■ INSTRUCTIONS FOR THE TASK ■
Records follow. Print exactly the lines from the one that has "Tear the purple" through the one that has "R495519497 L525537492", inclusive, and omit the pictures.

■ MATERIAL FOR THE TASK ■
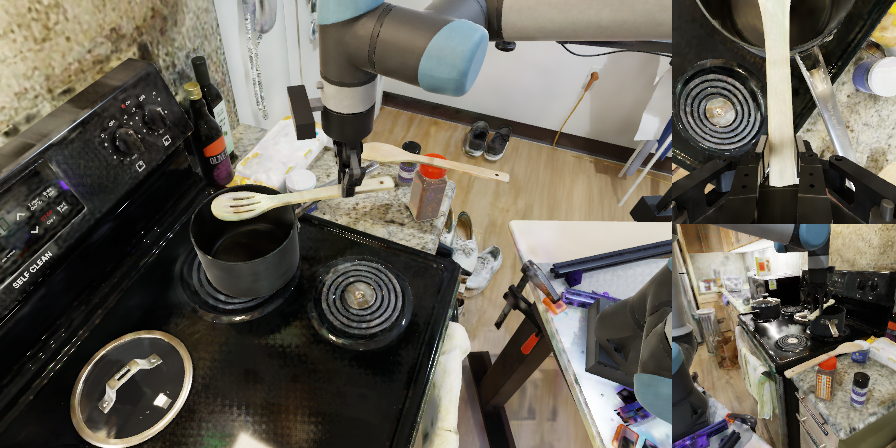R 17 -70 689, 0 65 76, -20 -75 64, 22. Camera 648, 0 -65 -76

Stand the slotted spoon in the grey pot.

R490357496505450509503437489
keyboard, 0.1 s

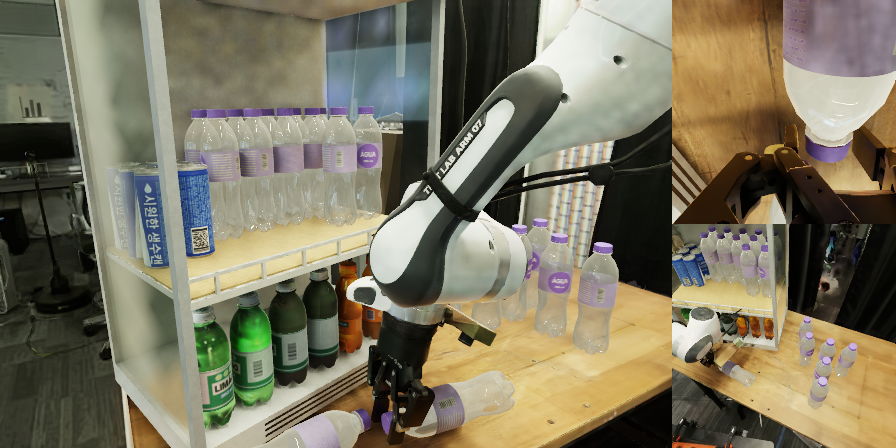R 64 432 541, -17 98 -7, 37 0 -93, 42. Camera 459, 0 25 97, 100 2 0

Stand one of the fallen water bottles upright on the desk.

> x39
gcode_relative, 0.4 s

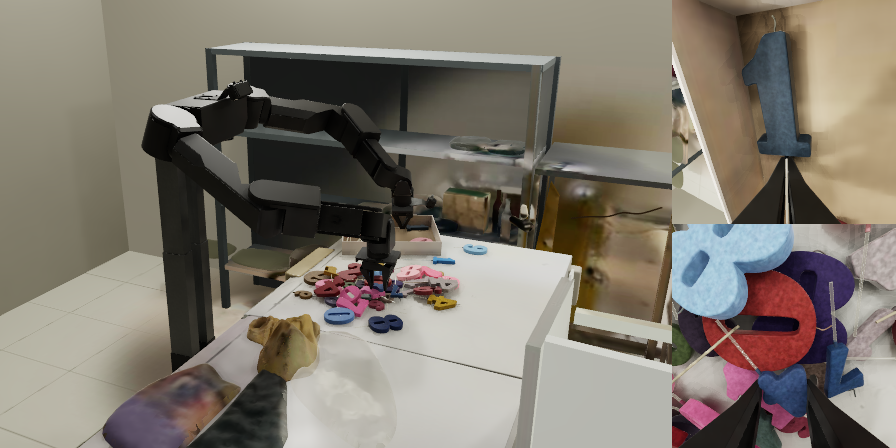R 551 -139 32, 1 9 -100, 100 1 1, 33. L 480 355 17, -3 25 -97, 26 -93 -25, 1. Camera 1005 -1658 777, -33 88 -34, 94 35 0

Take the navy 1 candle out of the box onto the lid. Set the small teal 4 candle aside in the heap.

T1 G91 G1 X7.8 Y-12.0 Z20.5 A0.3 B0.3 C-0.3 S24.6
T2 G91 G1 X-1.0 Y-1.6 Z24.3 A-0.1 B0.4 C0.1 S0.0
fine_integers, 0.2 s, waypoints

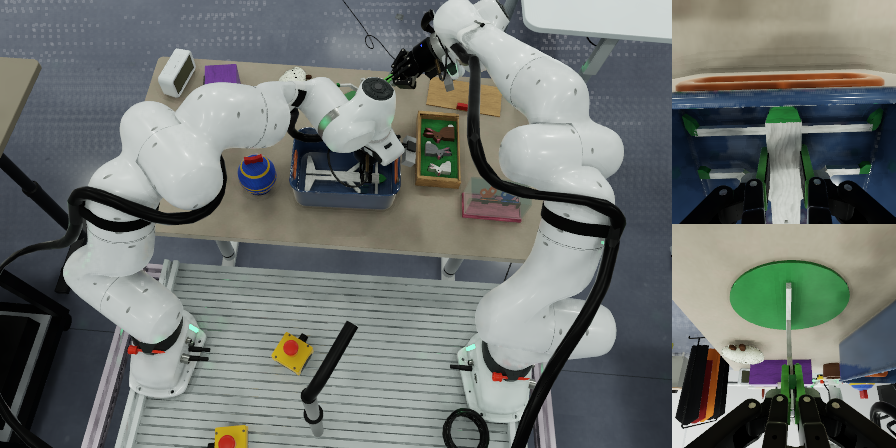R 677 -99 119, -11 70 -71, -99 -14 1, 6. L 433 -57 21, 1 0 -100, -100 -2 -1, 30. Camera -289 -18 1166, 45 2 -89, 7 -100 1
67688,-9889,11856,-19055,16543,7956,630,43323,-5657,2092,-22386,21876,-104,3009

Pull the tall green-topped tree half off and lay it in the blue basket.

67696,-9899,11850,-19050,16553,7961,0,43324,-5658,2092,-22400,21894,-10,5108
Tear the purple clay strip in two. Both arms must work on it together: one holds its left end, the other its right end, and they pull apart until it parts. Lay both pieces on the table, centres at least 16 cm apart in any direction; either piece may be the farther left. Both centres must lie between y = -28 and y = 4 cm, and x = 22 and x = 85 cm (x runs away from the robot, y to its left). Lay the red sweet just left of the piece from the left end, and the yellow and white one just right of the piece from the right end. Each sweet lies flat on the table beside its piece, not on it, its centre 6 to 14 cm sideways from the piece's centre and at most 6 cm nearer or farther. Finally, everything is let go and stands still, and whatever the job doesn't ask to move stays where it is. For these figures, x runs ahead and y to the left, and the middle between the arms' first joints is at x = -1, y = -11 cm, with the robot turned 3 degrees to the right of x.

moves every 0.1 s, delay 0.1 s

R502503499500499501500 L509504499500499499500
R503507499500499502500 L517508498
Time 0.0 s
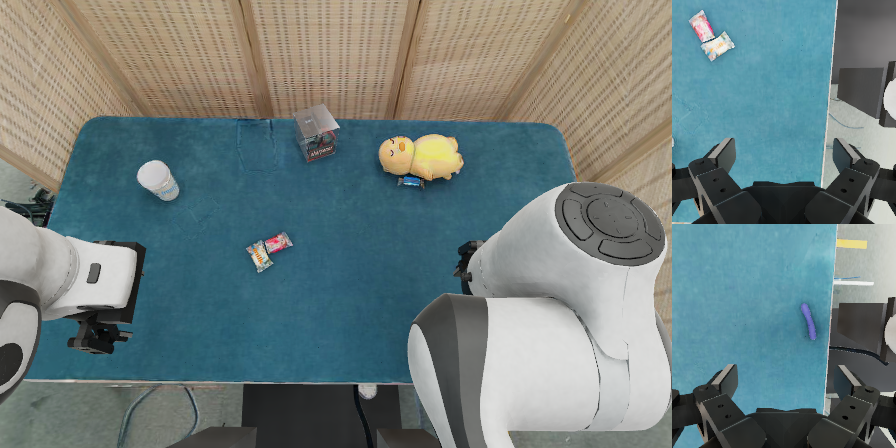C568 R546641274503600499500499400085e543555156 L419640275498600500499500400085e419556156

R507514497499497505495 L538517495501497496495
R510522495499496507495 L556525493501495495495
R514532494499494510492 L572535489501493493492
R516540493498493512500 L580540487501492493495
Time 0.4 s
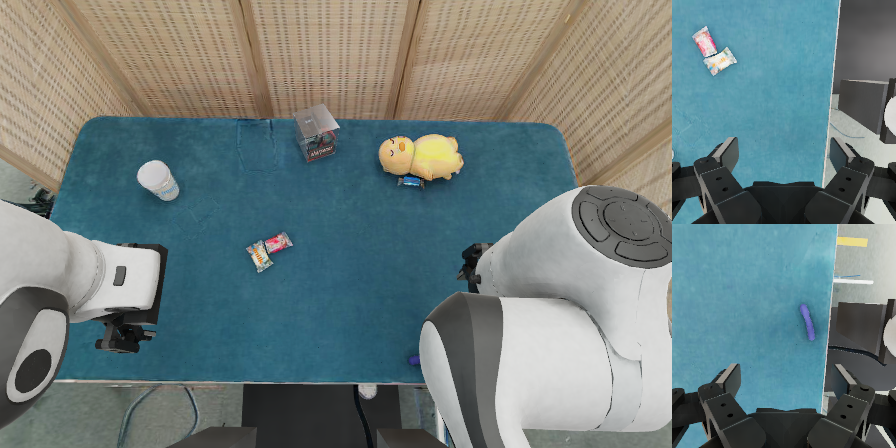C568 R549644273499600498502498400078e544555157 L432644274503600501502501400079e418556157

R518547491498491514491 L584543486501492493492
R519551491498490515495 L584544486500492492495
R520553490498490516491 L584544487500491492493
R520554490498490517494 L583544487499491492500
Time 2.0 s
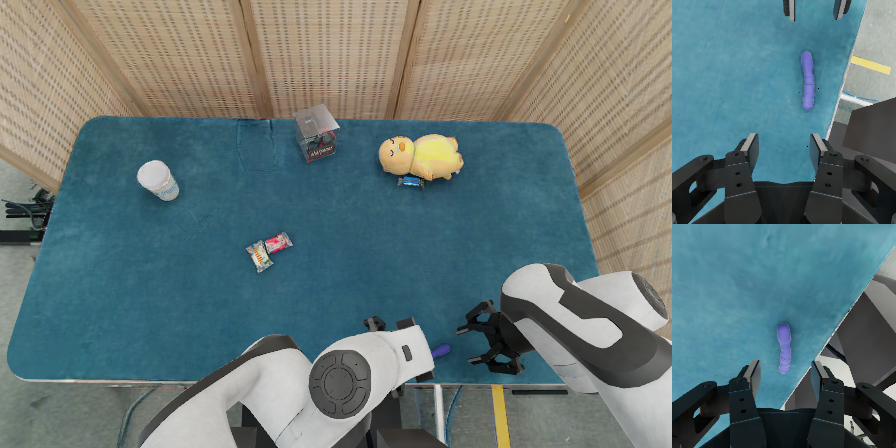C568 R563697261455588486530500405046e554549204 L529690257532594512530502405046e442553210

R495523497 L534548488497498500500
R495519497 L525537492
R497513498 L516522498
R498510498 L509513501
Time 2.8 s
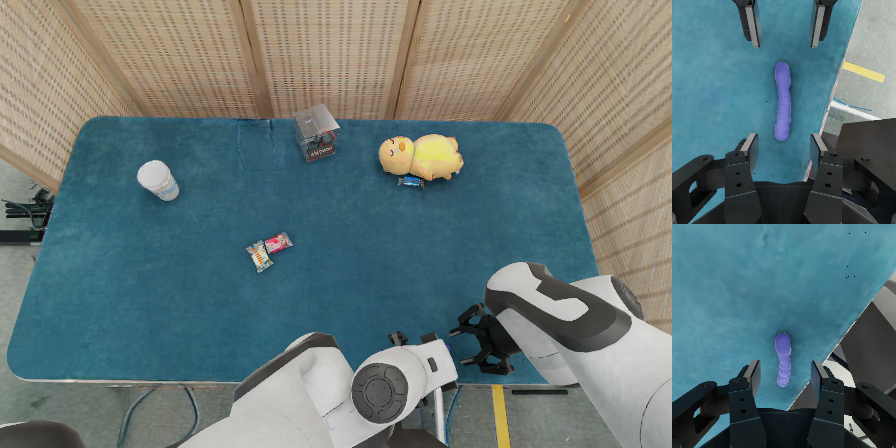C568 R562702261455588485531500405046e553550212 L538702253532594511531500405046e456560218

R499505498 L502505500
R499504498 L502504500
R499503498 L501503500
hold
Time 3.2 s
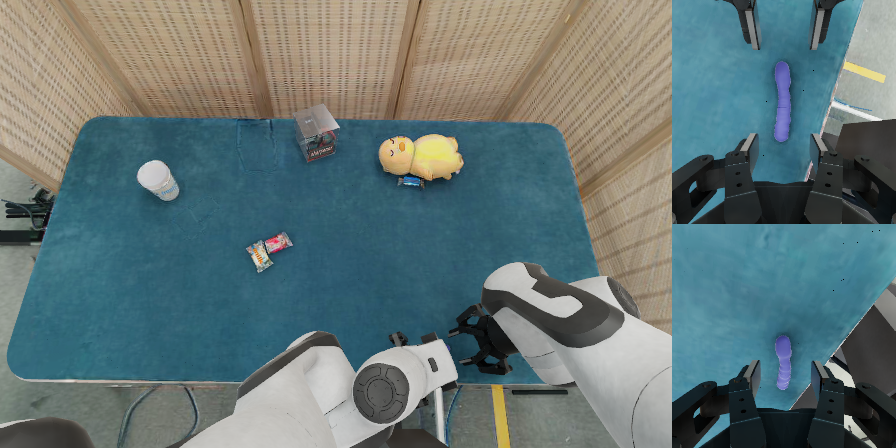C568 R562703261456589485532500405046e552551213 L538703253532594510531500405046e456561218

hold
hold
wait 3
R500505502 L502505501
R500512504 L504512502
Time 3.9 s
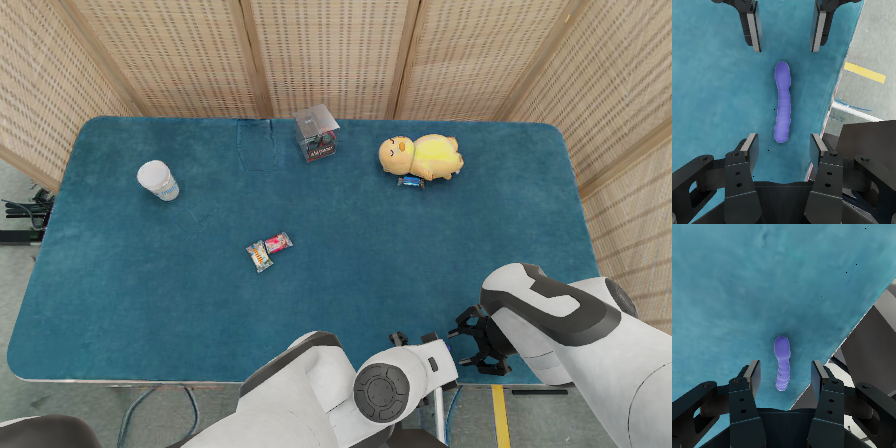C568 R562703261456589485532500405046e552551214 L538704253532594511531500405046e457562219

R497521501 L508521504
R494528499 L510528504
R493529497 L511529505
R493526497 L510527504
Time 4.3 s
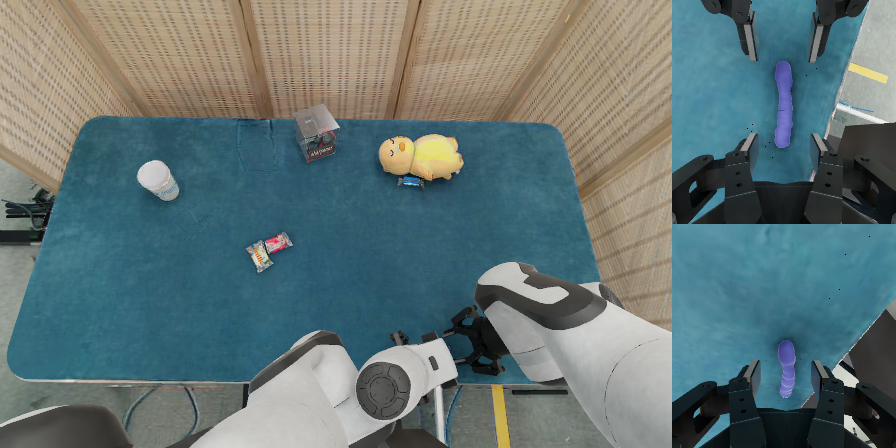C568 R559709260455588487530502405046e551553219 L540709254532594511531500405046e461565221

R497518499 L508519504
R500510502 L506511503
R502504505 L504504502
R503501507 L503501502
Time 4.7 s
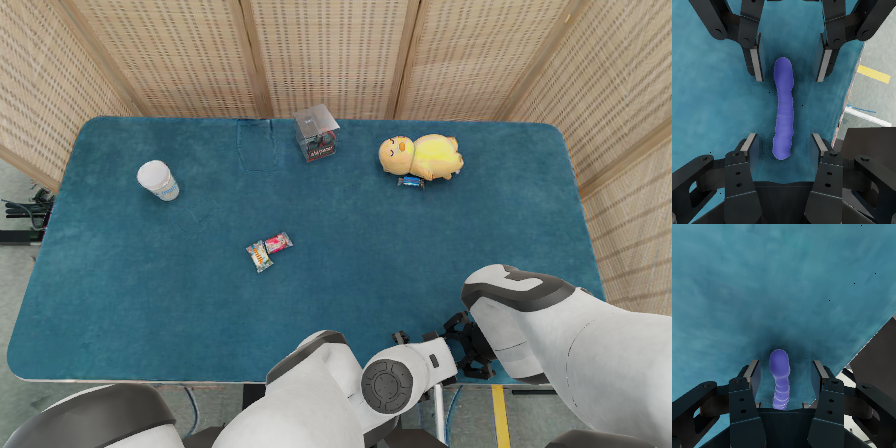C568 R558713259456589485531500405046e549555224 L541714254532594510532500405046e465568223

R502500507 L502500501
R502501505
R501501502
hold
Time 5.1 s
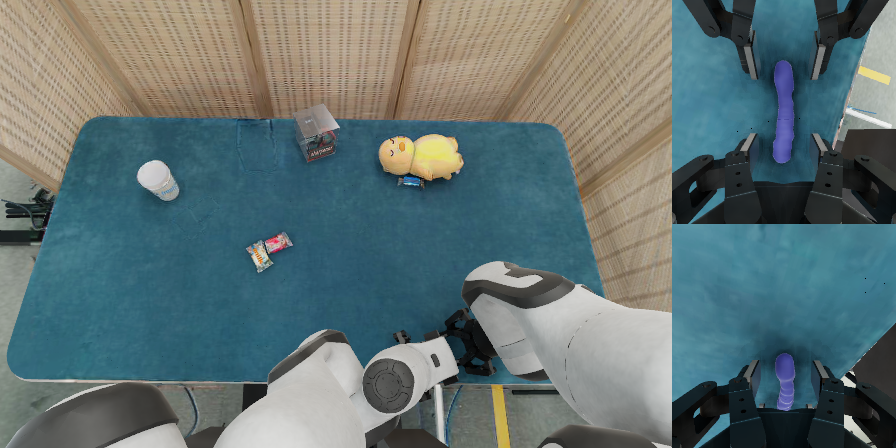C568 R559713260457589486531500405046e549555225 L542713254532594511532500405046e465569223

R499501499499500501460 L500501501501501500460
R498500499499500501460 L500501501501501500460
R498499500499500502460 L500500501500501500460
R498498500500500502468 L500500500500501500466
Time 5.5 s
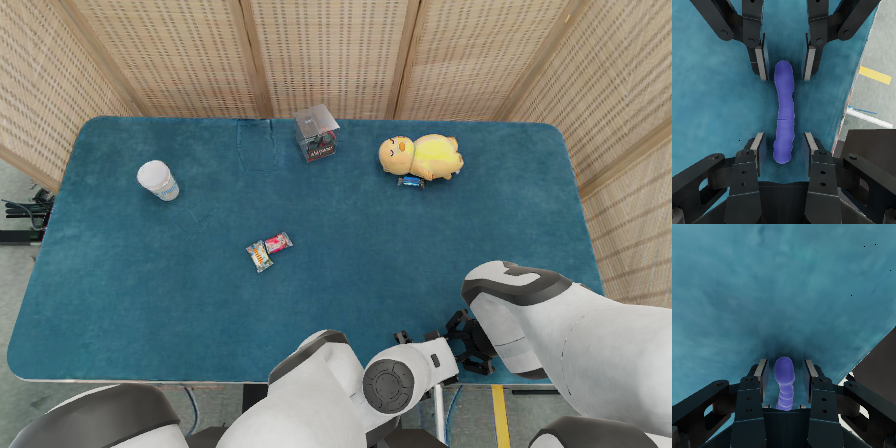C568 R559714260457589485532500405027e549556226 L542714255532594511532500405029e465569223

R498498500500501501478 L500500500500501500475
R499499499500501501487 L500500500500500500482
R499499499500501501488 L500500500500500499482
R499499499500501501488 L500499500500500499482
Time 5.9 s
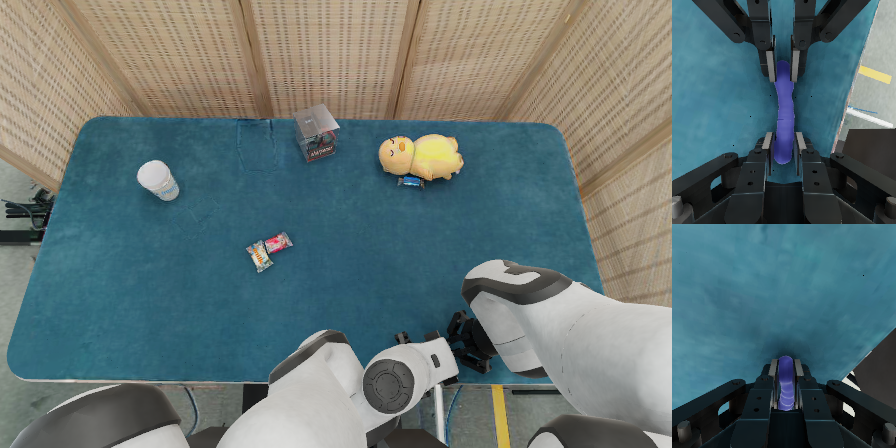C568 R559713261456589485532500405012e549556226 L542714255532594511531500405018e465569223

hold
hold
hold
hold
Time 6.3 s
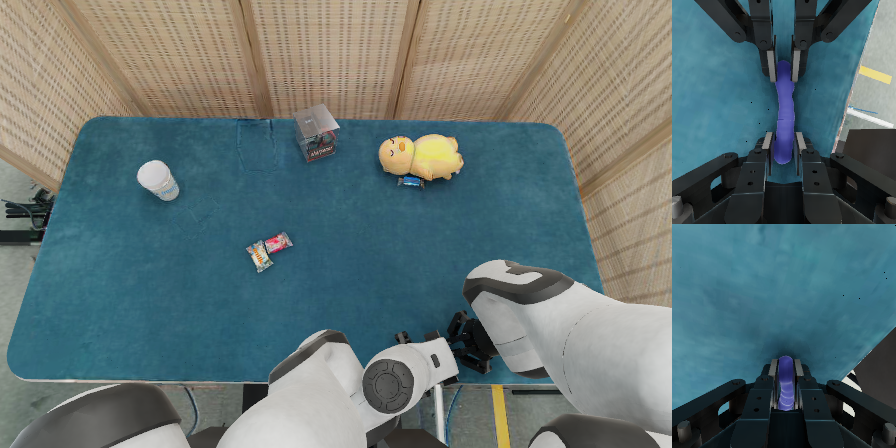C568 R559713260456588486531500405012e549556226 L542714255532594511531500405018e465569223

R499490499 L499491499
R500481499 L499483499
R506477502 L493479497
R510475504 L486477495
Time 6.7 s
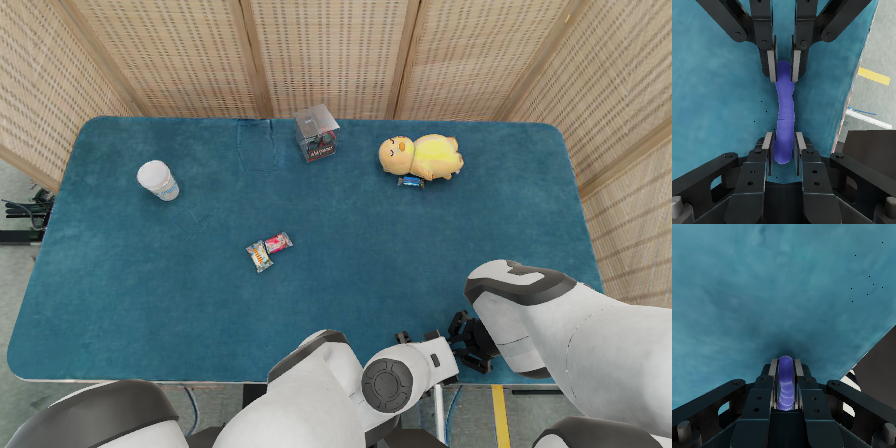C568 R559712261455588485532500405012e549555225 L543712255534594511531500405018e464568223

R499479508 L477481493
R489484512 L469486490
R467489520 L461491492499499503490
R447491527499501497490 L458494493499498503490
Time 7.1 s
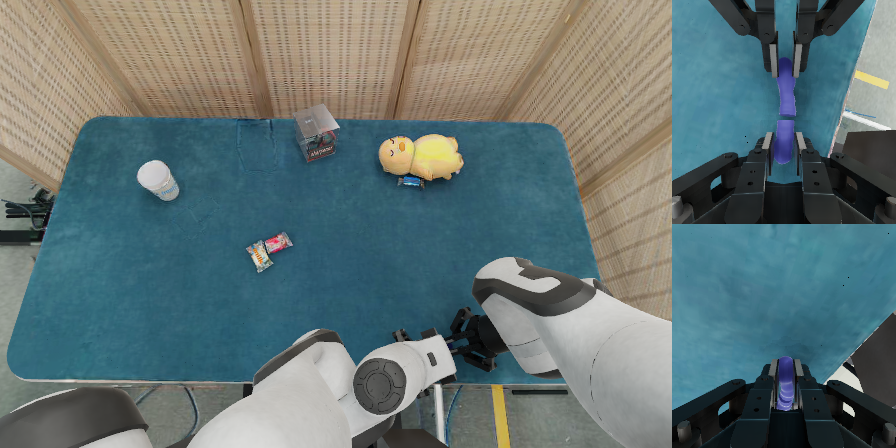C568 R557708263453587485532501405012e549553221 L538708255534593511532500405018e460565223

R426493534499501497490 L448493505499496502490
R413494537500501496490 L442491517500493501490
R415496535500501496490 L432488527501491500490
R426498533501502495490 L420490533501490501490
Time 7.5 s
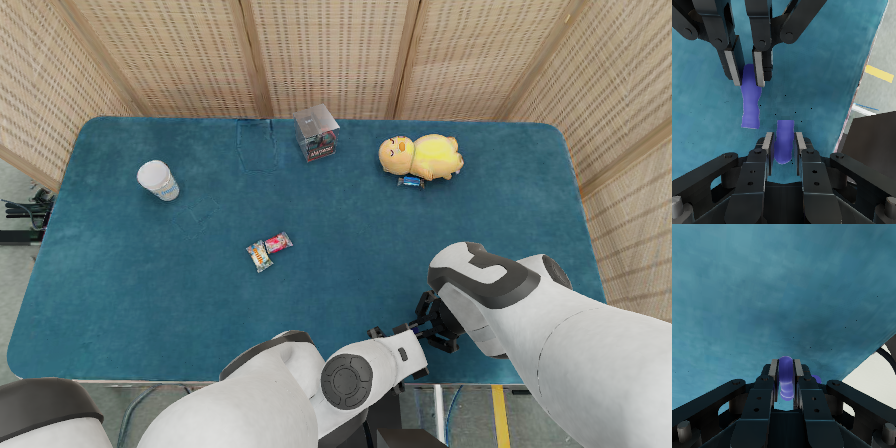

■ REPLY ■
Tear the purple clay strip in two. Both arms must work on it together: one holds its left end, the other its right end, and they pull apart until it parts. Lay both pieces on the table, centres at least 16 cm apart in any direction; either piece may be the farther left. Both centres must lie between y = -28 and y = 4 cm, and x = 22 and x = 85 cm (x runs away from the robot, y to its left). Lay the red sweet just left of the piece from the left end, and the yellow and white one just right of the piece from the right end. Each sweet lies flat on the table beside its piece, not on it, its centre 6 to 14 cm sideways from the piece's centre and at most 6 cm nearer or farther. Finally, everything is let go and stands still, and whatever the job doesn't ask to move stays where it is. For these figures, x runs ahead and y to the left, and the middle between the arms' first joints is at x = -1, y = -11 cm, with the robot turned 3 degrees to the right of x.

moves every 0.1 s, delay 0.1 s

R502503499500499501500 L509504499500499499500
R503507499500499502500 L517508498
Time 0.0 s
C568 R546641274503600499500499400085e543555156 L419640275498600500499500400085e419556156

R507514497499497505495 L538517495501497496495
R510522495499496507495 L556525493501495495495
R514532494499494510492 L572535489501493493492
R516540493498493512500 L580540487501492493495
Time 0.4 s
C568 R549644273499600498502498400078e544555157 L432644274503600501502501400079e418556157

R518547491498491514491 L584543486501492493492
R519551491498490515495 L584544486500492492495
R520553490498490516491 L584544487500491492493
R520554490498490517494 L583544487499491492500
Time 2.0 s
C568 R563697261455588486530500405046e554549204 L529690257532594512530502405046e442553210

R495523497 L534548488497498500500
R495519497 L525537492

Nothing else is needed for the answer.